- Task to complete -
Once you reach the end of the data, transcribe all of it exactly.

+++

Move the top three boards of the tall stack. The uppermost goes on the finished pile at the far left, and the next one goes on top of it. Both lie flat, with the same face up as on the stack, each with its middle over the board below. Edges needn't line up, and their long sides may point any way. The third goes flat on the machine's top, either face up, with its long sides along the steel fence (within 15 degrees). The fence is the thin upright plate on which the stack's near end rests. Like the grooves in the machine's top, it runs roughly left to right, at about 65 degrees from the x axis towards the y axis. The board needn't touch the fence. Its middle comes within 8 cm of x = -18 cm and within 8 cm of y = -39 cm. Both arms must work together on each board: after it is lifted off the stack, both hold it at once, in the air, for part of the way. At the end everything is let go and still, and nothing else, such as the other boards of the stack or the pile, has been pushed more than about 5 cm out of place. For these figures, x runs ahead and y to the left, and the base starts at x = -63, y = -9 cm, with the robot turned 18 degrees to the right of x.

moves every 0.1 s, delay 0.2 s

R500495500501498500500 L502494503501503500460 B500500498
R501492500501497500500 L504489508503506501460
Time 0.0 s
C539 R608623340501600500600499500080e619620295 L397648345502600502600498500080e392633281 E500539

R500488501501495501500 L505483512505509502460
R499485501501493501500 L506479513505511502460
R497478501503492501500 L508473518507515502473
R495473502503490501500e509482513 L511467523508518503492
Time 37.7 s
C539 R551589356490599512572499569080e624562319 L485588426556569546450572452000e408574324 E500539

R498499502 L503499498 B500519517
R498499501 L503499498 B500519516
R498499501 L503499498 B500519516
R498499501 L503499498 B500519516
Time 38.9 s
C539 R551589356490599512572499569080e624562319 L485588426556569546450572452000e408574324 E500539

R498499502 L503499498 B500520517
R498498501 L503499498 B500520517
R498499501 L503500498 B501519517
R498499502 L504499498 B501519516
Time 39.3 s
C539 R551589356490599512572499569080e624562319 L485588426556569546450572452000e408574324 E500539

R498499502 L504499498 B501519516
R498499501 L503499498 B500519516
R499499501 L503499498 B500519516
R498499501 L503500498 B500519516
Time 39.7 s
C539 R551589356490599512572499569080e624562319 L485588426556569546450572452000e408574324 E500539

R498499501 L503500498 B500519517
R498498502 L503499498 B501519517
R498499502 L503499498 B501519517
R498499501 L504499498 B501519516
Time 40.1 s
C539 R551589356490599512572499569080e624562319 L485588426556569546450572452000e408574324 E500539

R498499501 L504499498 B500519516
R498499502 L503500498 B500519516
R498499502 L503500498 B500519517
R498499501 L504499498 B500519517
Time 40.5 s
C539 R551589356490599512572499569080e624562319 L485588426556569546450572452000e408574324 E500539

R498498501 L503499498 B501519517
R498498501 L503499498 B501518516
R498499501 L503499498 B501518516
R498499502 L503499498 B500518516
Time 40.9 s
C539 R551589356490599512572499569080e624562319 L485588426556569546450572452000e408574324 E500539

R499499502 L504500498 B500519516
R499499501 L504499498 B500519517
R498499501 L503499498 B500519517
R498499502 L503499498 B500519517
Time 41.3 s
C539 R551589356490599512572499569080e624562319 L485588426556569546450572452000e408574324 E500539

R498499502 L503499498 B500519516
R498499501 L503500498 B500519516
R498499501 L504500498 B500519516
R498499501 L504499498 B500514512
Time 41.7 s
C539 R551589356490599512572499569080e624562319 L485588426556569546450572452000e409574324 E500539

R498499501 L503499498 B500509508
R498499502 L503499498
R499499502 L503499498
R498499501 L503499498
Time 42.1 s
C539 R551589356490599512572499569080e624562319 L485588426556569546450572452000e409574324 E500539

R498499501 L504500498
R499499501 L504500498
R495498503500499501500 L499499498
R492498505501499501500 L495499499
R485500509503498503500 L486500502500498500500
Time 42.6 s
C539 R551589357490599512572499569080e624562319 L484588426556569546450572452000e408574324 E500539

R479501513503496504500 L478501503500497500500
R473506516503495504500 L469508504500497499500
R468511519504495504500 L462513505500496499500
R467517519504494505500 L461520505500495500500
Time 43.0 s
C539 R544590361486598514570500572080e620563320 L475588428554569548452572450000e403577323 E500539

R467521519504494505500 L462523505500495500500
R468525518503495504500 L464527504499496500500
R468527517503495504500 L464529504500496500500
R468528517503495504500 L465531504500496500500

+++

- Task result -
Move the top three boards of the tall stack. The uppermost goes on the finished pile at the far left, and the next one goes on top of it. Both lie flat, with the same face up as on the stack, each with its middle over the board below. Edges needn't line up, and their long sides may point any way. The third goes flat on the machine's top, either face up, with its long sides along the steel fence (within 15 degrees). The fence is the thin upright plate on which the stack's near end rests. Like the grooves in the machine's top, it runs roughly left to right, at about 65 degrees from the x axis towards the y axis. The board needn't touch the fence. Its middle comes within 8 cm of x = -18 cm and within 8 cm of y = -39 cm. Both arms must work together on each board: after it is lifted off the stack, both hold it at once, in the air, for part of the way. At the end everything is let go and still, and nothing else, such as the other boards of the stack or the pile, has been pushed more than about 5 cm out of place. For these figures, x runs ahead and y to the left, and the base starts at x = -63, y = -9 cm, with the robot turned 18 degrees to the right of x.

moves every 0.1 s, delay 0.2 s

R500495500501498500500 L502494503501503500460 B500500498
R501492500501497500500 L504489508503506501460
Time 0.0 s
C539 R608623340501600500600499500080e619620295 L397648345502600502600498500080e392633281 E500539

R500488501501495501500 L505483512505509502460
R499485501501493501500 L506479513505511502460
R497478501503492501500 L508473518507515502473
R495473502503490501500e509482513 L511467523508518503492
Time 37.7 s
C539 R551589356490599512572499569080e624562319 L485588426556569546450572452000e408574324 E500539

R498499502 L503499498 B500519517
R498499501 L503499498 B500519516
R498499501 L503499498 B500519516
R498499501 L503499498 B500519516
Time 38.9 s
C539 R551589356490599512572499569080e624562319 L485588426556569546450572452000e408574324 E500539

R498499502 L503499498 B500520517
R498498501 L503499498 B500520517
R498499501 L503500498 B501519517
R498499502 L504499498 B501519516
Time 39.3 s
C539 R551589356490599512572499569080e624562319 L485588426556569546450572452000e408574324 E500539

R498499502 L504499498 B501519516
R498499501 L503499498 B500519516
R499499501 L503499498 B500519516
R498499501 L503500498 B500519516
Time 39.7 s
C539 R551589356490599512572499569080e624562319 L485588426556569546450572452000e408574324 E500539

R498499501 L503500498 B500519517
R498498502 L503499498 B501519517
R498499502 L503499498 B501519517
R498499501 L504499498 B501519516
Time 40.1 s
C539 R551589356490599512572499569080e624562319 L485588426556569546450572452000e408574324 E500539

R498499501 L504499498 B500519516
R498499502 L503500498 B500519516
R498499502 L503500498 B500519517
R498499501 L504499498 B500519517
Time 40.5 s
C539 R551589356490599512572499569080e624562319 L485588426556569546450572452000e408574324 E500539

R498498501 L503499498 B501519517
R498498501 L503499498 B501518516
R498499501 L503499498 B501518516
R498499502 L503499498 B500518516
Time 40.9 s
C539 R551589356490599512572499569080e624562319 L485588426556569546450572452000e408574324 E500539

R499499502 L504500498 B500519516
R499499501 L504499498 B500519517
R498499501 L503499498 B500519517
R498499502 L503499498 B500519517
Time 41.3 s
C539 R551589356490599512572499569080e624562319 L485588426556569546450572452000e408574324 E500539

R498499502 L503499498 B500519516
R498499501 L503500498 B500519516
R498499501 L504500498 B500519516
R498499501 L504499498 B500514512
Time 41.7 s
C539 R551589356490599512572499569080e624562319 L485588426556569546450572452000e409574324 E500539

R498499501 L503499498 B500509508
R498499502 L503499498
R499499502 L503499498
R498499501 L503499498
Time 42.1 s
C539 R551589356490599512572499569080e624562319 L485588426556569546450572452000e409574324 E500539

R498499501 L504500498
R499499501 L504500498
R495498503500499501500 L499499498
R492498505501499501500 L495499499
R485500509503498503500 L486500502500498500500
Time 42.6 s
C539 R551589357490599512572499569080e624562319 L484588426556569546450572452000e408574324 E500539

R479501513503496504500 L478501503500497500500
R473506516503495504500 L469508504500497499500
R468511519504495504500 L462513505500496499500
R467517519504494505500 L461520505500495500500
Time 43.0 s
C539 R544590361486598514570500572080e620563320 L475588428554569548452572450000e403577323 E500539

R467521519504494505500 L462523505500495500500
R468525518503495504500 L464527504499496500500
R468527517503495504500 L464529504500496500500
R468528517503495504500 L465531504500496500500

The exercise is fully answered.